Document QA: MemGPT was benchmarked on a retriever-reader task from Liu et al. (2023) using NaturalQuestions-Open (a benchmark of real Google search queries paired with Wikipedia answers) over Wikipedia. Fixed-context baselines are limited by the retriever’s top-\(K\) documents that fit in their context window. MemGPT can iteratively query archival storage and page through results, so its effective context is not bounded by the window size. MemGPT’s accuracy remained stable as the number of available documents grew, while baselines degraded when forced to truncate documents to fit more of them into context.

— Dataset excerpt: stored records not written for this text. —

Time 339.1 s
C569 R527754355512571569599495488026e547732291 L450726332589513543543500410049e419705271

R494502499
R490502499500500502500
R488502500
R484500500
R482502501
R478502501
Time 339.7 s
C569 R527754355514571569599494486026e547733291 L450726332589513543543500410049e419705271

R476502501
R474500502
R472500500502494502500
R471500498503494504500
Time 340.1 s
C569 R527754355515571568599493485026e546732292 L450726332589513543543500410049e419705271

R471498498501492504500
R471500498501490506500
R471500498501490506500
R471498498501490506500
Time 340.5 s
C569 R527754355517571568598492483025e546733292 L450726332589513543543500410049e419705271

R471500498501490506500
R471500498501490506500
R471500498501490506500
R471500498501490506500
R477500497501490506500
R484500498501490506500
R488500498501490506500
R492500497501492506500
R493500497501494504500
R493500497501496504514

Nested Key-Value Retrieval: This synthetic task tests multi-hop reasoning: the agent is given a key whose value may itself be another key, requiring chained lookups (0 to 4 nesting levels deep, 140 UUID pairs, ~8k tokens). GPT-3.5 and GPT-4 baselines hit 0% accuracy by 1 and 3 nesting levels respectively. MemGPT with GPT-4 maintained near-perfect accuracy across all nesting levels because it could execute multiple sequential function calls to chain the lookups together.

Limitations

Impact and Legacy

MemGPT introduced a conceptual framework – treating LLM context management as an operating systems problem – that became widely influential in the AI agent ecosystem. The idea that an LLM should manage its own memory through function calls rather than relying on external preprocessing pipelines anticipated the “agentic” paradigm that dominated AI development in 2024 and beyond. The MemGPT open-source project (later renamed Letta) became one of the most popular frameworks for building stateful AI agents with persistent memory.

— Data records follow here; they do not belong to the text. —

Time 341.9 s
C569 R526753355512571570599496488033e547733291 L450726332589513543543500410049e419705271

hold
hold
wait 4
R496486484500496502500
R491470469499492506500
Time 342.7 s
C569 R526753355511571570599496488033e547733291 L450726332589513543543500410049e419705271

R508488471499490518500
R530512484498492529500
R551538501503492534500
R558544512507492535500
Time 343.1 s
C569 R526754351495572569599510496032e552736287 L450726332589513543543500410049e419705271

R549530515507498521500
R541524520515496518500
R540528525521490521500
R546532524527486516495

The paper’s influence extends beyond its specific implementation. The concepts of working memory (a scratchpad the agent actively maintains), tiered storage (fast in-context vs. slow external databases), and self-directed retrieval (the agent decides when and what to fetch) became standard building blocks in agent frameworks. Systems like LangGraph, CrewAI, and AutoGen adopted variations of these patterns.

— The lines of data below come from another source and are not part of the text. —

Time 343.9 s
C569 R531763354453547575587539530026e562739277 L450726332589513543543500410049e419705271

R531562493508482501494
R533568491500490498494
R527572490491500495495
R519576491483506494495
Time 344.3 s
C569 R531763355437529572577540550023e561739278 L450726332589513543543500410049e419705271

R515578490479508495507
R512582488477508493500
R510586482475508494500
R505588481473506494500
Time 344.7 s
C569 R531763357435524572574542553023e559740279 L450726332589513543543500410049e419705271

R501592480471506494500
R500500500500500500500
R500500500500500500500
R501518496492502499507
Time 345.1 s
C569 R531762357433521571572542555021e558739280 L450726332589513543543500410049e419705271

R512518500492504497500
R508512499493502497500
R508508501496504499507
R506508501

More broadly, MemGPT helped shift the field’s thinking about context limitations. Rather than viewing the fixed context window as a fundamental constraint requiring architectural changes to the transformer, MemGPT showed that system-level design around an existing model could achieve much of the same benefit. This “context engineering” approach – carefully managing what goes into the context window rather than simply making the window bigger – became a core practice in production LLM applications. The paper also highlighted the importance of the “lost in the middle” problem identified by Liu et al. (2023) by showing that even with large contexts, careful memory management outperforms naive context stuffing.